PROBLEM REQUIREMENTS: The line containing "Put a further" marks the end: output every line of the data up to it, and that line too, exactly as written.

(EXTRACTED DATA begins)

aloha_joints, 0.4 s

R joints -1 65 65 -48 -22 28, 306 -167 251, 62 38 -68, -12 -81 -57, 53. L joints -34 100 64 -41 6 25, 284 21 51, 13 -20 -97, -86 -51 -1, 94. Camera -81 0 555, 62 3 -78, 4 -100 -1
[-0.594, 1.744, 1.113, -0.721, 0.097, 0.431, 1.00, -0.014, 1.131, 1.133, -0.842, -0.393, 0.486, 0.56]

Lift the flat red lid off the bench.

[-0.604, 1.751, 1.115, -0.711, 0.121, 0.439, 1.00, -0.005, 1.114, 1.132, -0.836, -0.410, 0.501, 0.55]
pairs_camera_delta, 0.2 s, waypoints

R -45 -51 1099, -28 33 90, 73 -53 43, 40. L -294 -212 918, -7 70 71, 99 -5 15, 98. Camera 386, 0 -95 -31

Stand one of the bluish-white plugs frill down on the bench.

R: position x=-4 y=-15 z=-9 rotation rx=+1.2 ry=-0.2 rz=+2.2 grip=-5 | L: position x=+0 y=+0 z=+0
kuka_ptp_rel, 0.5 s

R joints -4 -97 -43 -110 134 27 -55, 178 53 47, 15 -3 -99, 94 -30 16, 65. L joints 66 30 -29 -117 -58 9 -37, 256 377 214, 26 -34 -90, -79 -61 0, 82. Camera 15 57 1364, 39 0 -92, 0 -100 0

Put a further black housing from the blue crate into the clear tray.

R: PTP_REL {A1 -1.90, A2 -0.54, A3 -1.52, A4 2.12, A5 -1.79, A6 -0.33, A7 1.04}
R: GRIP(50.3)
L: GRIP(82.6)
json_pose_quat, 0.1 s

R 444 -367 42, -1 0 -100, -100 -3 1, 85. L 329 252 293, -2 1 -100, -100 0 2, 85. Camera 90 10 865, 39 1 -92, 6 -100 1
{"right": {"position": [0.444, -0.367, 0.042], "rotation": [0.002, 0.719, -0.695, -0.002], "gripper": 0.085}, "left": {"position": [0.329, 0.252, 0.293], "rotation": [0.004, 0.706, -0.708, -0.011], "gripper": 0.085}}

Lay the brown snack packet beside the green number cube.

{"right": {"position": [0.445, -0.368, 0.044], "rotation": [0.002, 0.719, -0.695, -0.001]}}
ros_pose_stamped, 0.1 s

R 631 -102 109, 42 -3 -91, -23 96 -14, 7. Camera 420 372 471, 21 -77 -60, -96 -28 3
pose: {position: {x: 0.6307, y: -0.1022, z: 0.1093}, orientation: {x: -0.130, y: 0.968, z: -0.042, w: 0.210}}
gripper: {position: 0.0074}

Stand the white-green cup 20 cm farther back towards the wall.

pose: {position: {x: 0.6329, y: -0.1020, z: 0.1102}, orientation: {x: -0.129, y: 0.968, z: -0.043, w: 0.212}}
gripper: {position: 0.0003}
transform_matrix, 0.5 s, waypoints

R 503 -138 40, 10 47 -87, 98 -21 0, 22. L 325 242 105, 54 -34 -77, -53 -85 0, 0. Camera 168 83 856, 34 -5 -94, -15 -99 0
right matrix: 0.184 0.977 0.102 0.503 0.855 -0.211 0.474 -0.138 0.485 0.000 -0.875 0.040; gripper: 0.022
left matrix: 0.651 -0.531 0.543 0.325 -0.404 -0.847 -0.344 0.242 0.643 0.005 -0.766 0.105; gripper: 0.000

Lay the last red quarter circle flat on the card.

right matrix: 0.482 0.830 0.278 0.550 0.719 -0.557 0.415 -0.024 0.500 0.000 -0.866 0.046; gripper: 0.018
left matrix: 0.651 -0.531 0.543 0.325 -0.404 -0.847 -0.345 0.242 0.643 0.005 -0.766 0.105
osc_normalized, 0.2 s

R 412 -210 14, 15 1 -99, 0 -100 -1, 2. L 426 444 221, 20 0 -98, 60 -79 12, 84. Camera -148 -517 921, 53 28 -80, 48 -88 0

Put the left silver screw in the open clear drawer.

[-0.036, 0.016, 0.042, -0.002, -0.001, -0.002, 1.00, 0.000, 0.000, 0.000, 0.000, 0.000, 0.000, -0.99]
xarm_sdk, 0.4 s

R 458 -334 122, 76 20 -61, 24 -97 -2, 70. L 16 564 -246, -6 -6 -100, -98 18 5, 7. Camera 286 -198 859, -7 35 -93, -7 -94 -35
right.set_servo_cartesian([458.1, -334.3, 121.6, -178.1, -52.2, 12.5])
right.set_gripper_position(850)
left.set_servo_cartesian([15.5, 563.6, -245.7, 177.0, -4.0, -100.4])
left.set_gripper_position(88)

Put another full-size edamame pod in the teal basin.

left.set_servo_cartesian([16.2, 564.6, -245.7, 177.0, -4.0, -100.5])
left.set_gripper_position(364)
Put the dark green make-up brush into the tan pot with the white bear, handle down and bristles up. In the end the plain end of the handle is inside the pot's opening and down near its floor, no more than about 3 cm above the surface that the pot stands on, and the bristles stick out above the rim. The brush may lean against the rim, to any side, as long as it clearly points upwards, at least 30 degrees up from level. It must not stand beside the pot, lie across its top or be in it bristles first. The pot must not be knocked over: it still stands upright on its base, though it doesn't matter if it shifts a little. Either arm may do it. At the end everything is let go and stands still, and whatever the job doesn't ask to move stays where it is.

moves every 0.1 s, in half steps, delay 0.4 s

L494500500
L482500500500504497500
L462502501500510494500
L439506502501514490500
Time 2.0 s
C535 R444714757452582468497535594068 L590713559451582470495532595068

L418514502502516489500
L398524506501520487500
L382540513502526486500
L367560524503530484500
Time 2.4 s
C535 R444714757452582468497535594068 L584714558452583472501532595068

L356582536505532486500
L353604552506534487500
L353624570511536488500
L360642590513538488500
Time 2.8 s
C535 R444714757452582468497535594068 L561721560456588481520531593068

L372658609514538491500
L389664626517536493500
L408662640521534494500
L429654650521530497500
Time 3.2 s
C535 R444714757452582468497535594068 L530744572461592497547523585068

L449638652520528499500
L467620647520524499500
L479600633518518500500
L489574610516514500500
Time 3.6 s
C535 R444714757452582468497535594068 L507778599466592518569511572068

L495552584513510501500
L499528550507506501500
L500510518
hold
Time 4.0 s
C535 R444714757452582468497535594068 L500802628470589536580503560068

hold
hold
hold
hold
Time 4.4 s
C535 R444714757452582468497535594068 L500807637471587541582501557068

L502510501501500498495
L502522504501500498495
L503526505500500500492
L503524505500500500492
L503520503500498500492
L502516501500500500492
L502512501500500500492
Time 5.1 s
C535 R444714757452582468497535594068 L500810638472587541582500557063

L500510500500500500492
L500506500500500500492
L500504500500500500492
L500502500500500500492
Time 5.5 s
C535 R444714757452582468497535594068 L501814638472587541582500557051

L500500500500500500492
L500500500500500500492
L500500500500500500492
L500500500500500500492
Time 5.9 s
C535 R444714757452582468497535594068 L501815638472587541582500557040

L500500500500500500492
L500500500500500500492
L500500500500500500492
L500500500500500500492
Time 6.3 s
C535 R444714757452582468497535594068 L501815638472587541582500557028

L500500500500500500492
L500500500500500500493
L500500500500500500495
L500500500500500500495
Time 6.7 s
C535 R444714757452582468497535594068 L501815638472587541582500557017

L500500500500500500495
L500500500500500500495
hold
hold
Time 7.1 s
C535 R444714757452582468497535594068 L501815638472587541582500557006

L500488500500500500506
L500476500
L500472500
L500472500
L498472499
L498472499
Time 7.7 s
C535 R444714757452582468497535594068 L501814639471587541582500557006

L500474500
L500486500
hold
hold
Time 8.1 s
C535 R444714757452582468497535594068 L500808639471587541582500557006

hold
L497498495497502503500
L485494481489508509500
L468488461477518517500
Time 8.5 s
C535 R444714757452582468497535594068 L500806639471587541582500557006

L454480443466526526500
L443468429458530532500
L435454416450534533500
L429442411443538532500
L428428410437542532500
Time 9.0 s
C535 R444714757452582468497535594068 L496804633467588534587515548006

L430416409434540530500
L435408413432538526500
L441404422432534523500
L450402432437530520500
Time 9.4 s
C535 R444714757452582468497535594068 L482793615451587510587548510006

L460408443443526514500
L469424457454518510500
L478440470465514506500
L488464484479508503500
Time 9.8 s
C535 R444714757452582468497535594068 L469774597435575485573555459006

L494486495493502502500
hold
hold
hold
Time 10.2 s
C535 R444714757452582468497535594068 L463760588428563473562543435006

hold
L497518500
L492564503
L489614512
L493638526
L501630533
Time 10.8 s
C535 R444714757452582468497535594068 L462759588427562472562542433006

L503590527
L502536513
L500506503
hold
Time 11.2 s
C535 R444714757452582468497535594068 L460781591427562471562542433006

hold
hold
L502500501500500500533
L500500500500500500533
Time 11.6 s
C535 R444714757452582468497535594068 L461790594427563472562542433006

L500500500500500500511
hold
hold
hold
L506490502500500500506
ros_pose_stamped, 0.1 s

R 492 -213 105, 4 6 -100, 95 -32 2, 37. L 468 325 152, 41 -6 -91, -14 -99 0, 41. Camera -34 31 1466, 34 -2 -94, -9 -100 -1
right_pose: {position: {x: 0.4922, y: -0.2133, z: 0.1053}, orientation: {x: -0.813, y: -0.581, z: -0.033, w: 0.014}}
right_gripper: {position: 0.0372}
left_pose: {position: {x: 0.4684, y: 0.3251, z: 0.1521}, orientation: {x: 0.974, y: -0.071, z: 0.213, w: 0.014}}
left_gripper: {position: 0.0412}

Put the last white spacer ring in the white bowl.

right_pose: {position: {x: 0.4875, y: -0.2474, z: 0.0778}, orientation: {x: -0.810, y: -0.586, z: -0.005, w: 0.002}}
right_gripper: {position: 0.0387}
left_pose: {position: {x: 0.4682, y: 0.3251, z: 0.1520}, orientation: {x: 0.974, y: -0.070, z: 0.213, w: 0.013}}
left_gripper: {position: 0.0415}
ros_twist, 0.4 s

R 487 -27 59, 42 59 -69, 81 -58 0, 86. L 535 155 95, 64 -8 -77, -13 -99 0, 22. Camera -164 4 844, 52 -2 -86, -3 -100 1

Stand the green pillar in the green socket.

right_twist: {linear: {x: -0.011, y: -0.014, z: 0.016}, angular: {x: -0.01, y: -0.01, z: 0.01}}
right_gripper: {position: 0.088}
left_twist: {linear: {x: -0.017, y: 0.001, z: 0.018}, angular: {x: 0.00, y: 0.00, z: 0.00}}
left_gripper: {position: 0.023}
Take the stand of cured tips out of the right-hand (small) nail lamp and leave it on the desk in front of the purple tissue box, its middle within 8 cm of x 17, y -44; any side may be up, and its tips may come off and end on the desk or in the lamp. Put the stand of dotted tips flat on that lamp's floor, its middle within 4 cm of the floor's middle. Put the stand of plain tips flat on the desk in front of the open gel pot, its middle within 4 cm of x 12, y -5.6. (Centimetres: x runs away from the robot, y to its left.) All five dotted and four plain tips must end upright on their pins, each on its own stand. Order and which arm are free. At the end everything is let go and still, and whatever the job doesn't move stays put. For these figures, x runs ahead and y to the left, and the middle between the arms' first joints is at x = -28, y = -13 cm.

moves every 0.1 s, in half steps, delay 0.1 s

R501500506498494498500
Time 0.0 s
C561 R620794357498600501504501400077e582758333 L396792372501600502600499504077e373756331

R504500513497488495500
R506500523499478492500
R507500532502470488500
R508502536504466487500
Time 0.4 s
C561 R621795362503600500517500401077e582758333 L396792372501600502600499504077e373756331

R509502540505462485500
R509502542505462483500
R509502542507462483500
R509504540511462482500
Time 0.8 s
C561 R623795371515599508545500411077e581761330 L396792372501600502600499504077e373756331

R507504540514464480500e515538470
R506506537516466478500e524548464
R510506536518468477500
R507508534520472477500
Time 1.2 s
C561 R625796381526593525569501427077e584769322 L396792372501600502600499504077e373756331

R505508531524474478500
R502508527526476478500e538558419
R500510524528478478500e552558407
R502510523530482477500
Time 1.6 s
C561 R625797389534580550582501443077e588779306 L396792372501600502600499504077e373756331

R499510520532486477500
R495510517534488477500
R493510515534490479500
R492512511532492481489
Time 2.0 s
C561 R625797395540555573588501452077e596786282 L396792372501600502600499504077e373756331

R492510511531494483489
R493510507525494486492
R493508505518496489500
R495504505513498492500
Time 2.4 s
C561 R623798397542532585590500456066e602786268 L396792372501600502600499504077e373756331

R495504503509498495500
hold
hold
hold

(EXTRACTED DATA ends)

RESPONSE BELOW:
aloha_joints, 0.4 s

R joints -1 65 65 -48 -22 28, 306 -167 251, 62 38 -68, -12 -81 -57, 53. L joints -34 100 64 -41 6 25, 284 21 51, 13 -20 -97, -86 -51 -1, 94. Camera -81 0 555, 62 3 -78, 4 -100 -1
[-0.594, 1.744, 1.113, -0.721, 0.097, 0.431, 1.00, -0.014, 1.131, 1.133, -0.842, -0.393, 0.486, 0.56]

Lift the flat red lid off the bench.

[-0.604, 1.751, 1.115, -0.711, 0.121, 0.439, 1.00, -0.005, 1.114, 1.132, -0.836, -0.410, 0.501, 0.55]
pairs_camera_delta, 0.2 s, waypoints

R -45 -51 1099, -28 33 90, 73 -53 43, 40. L -294 -212 918, -7 70 71, 99 -5 15, 98. Camera 386, 0 -95 -31

Stand one of the bluish-white plugs frill down on the bench.

R: position x=-4 y=-15 z=-9 rotation rx=+1.2 ry=-0.2 rz=+2.2 grip=-5 | L: position x=+0 y=+0 z=+0
kuka_ptp_rel, 0.5 s

R joints -4 -97 -43 -110 134 27 -55, 178 53 47, 15 -3 -99, 94 -30 16, 65. L joints 66 30 -29 -117 -58 9 -37, 256 377 214, 26 -34 -90, -79 -61 0, 82. Camera 15 57 1364, 39 0 -92, 0 -100 0

Put a further black housing from the blue crate into the clear tray.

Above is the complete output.